This licentiate thesis discusses everyday life and turning points in the recovery processes of persons with co-occurring psychiatric disabilities and addiction. People with co-occurring psychiatric disabilities and addiction tend to be a vulnerable group in society, often needing extensive and collaborative care. Viewed from the lens of social work, it is crucial to gain more knowledge about these persons’ everyday lives, living conditions, and turning points in relation to recovery processes. The aim of this thesis is to explore how people with experiences of living with co-occurring psychiatric disabilities and addiction experience their everyday lives and how they narrate turning points in their recovery processes. Using a narrative method, twelve persons were interviewed about their experiences. The analysis was performed using theory of the everyday life, the normative and structural aspect (article I) and recovery theory, the holistic and individual aspect, and turning points (article II).

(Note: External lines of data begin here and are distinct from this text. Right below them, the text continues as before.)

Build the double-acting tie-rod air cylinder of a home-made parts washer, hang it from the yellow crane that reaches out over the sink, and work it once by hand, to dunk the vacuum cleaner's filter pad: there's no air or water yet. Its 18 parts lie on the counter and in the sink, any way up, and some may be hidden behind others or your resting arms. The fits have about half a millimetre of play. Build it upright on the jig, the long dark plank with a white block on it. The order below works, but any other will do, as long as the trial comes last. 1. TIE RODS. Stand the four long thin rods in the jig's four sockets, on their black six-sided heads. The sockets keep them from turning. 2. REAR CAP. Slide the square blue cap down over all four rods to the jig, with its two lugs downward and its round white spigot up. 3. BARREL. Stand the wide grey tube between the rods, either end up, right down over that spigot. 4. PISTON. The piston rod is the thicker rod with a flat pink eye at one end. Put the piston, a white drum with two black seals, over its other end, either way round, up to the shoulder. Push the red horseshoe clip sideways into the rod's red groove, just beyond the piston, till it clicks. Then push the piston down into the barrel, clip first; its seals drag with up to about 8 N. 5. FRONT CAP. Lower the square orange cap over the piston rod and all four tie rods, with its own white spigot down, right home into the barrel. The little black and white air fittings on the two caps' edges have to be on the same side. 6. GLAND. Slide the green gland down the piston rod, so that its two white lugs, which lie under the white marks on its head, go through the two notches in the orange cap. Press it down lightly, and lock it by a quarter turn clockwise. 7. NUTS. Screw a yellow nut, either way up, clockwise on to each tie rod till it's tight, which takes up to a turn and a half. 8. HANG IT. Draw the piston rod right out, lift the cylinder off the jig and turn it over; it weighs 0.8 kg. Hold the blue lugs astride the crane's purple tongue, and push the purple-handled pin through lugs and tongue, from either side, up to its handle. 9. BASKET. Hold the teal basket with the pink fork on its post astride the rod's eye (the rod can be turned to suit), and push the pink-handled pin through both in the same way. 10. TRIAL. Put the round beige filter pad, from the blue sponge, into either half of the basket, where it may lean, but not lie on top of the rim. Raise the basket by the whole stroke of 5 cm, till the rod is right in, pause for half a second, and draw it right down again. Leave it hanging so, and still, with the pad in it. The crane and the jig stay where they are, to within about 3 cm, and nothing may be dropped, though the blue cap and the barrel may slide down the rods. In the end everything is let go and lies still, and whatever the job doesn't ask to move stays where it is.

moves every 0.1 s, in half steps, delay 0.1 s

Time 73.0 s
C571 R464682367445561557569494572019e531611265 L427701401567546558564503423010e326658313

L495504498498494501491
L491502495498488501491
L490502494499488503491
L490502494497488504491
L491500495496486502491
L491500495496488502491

The first article explores the everyday life experiences of persons with co- occurring psychiatric disabilities and addiction. A central finding is the participants’ understanding of the co-occurring psychiatric disabilities and addiction as a continuous interaction between the two conditions – which we term a unity. The participants stories contain narratives about vulnerability during the life course. Childhood experiences concern dysfunctional family relationships in everyday life, absence of a parent, and physical and psychological violence. Stories about adulthood depict other aspects of vulnerability such as unstable employment and financial problems, disrupted everyday routines, and homelessness. Due to the co-occurring conditions and the consequences, everyday routines – sleep, food, and household tasks – are negatively affected. The findings suggest that these persons’ everyday life experiences, starting as early as childhood, have consequences for how their adulthood is structured, where the co-occurring psychiatric disabilities and addiction play a central role in their present everyday life, affecting various aspects of it.
The second article explores the occurrence of turning points in the recovery processes of persons with co-occurring psychiatric disabilities and addiction. The findings suggest turning points as developing starting points, where the analysis further revealed two functions of turning points: to initiate and to restart recovery processes. We term turning points that initiate recovery processes new starts and turning points that restart recovery processes re-starts. An essential finding is that turning points have developed through crucial changes in participants’ recovery (life) processes, contributing to personal progress, improved mental health, and reduced or ended addiction. Such crucial changes relate to individual, environmental and structural aspects. The individual aspects concern developing insight where the individual’s own person or body is perceived as a prerequisite for change. The environmental and structural aspects of developing insight include the notion that compulsory care is perceived as a contributor for change. Other important dimensions of recovery processes are also highlighted, such as relationships to children and partners, employment, and cooperation with professionals.
This thesis broadens the understanding of the everyday lives and turning points in recovery processes through persons’ experiences of living with co- occurring psychiatric disabilities and addiction. It further emphasizes the necessity of a holistic perspective, including persons’ life experiences, living conditions, values, and goals in order to understand their life situations and how their insight can develop. One of the most significant thesis findings is the importance of timing in these persons’ lives. Here, timing includes both the “right” time – offering support when persons require it – and the “right” way – considering specific wishes of persons about their treatment, in order to recognize and support persons with co-occurring psychiatric disabilities and addiction.